Open gemerden opened 7 years ago
@gemerden Thanks. This is an easy change that makes a lot of sense Just out of curiosity, what would be custom TOKENS you would need? BTW, slightly related, here is an example of a tokenizer that uses customs tokens (and uses a trie/aho-corasick automaton for tokens recognition) https://github.com/nexB/license-expression/blob/f3421c1a1f409249ba86a16b7b46c2e987f6ab35/src/license_expression/__init__.py#L409
@pombredanne: i only use '|', '&' and '!', '(' and ')' and i use e.g. '*' for something else (as a wildcard).
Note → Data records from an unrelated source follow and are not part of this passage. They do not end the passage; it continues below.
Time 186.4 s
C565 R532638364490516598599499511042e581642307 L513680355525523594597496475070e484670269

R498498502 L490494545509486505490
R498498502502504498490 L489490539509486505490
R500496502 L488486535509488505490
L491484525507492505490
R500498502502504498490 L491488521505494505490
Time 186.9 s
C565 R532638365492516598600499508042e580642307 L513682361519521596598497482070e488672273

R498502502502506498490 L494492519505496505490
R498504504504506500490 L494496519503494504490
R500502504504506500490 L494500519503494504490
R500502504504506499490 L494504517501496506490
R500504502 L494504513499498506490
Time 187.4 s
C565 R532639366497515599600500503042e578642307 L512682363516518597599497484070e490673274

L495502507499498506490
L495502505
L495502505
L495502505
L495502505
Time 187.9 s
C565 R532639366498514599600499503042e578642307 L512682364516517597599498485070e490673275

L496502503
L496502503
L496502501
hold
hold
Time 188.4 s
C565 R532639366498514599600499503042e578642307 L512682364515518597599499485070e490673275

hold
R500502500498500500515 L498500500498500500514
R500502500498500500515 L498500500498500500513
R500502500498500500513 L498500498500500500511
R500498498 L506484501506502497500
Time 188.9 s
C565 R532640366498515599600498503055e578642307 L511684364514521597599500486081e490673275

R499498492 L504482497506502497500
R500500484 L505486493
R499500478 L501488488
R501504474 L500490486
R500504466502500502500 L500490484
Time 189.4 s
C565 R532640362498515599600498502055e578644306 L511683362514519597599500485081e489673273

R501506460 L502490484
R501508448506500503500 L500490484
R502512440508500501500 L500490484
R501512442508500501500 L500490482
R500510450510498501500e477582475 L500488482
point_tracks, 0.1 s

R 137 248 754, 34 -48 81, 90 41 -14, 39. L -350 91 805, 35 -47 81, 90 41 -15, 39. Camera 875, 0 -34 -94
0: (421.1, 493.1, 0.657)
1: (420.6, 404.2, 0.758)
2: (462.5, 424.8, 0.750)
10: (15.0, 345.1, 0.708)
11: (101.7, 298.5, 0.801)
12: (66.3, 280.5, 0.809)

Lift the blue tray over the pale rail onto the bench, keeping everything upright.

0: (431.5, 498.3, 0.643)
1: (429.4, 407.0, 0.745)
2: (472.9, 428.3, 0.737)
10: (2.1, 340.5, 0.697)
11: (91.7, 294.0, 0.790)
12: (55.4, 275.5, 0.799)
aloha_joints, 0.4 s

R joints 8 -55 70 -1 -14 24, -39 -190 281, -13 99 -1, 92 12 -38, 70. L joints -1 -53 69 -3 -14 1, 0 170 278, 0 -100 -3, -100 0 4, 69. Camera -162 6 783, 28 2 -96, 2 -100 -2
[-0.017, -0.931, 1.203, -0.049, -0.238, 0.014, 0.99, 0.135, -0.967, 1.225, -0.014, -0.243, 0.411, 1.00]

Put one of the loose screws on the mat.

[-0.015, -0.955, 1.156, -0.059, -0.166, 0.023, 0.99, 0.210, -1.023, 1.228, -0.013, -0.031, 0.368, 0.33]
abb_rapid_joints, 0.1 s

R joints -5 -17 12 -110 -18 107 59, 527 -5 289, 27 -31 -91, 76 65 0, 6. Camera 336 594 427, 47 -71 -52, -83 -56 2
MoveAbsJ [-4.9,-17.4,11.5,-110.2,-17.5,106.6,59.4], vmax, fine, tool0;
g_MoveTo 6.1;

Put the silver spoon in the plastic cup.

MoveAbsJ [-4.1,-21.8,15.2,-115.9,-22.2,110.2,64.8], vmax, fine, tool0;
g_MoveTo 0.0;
I needed to change more in tokenize(); roughly: everything that is not a token i accept as a symbol, but i need to do some more testing. Currently it looks like this:
class KeyParser(BooleanAlgebra):
DEFAULT_TOKENS = {
'&': TOKEN_AND,
'|': TOKEN_OR,
'!': TOKEN_NOT,
'(': TOKEN_LPAR,
')': TOKEN_RPAR,
}
def __init__(self, TOKENS=None, *args, **kwargs):
super(KeyParser, self).__init__(Symbol_class=WildSymbol,
OR_class=SET_OR,
AND_class=SET_AND,
NOT_class=SET_NOT,
*args, **kwargs)
self.TOKENS = TOKENS or self.DEFAULT_TOKENS
def tokenize(self, expr):
if not isinstance(expr, basestring):
raise TypeError('expr must be string but it is %s.' % type(expr))
TOKENS = self.TOKENS
length = len(expr)
position = 0
while position < length:
tok = expr[position]
sym = tok not in TOKENS
if sym:
position += 1
while position < length:
char = expr[position]
if char not in TOKENS:
position += 1
tok += char
else:
break
position -= 1
try:
yield TOKENS[tok], tok, position
except KeyError:
if sym:
yield TOKEN_SYMBOL, tok, position
else:
raise ParseError(token_string=tok, position=position, error_code=PARSE_UNKNOWN_TOKEN)
position += 1
by sym = tok not in TOKENS
i leave the possibility to put more (a different) syntax in the symbols. When I am happy with my project I'll make the repo public and share the link here.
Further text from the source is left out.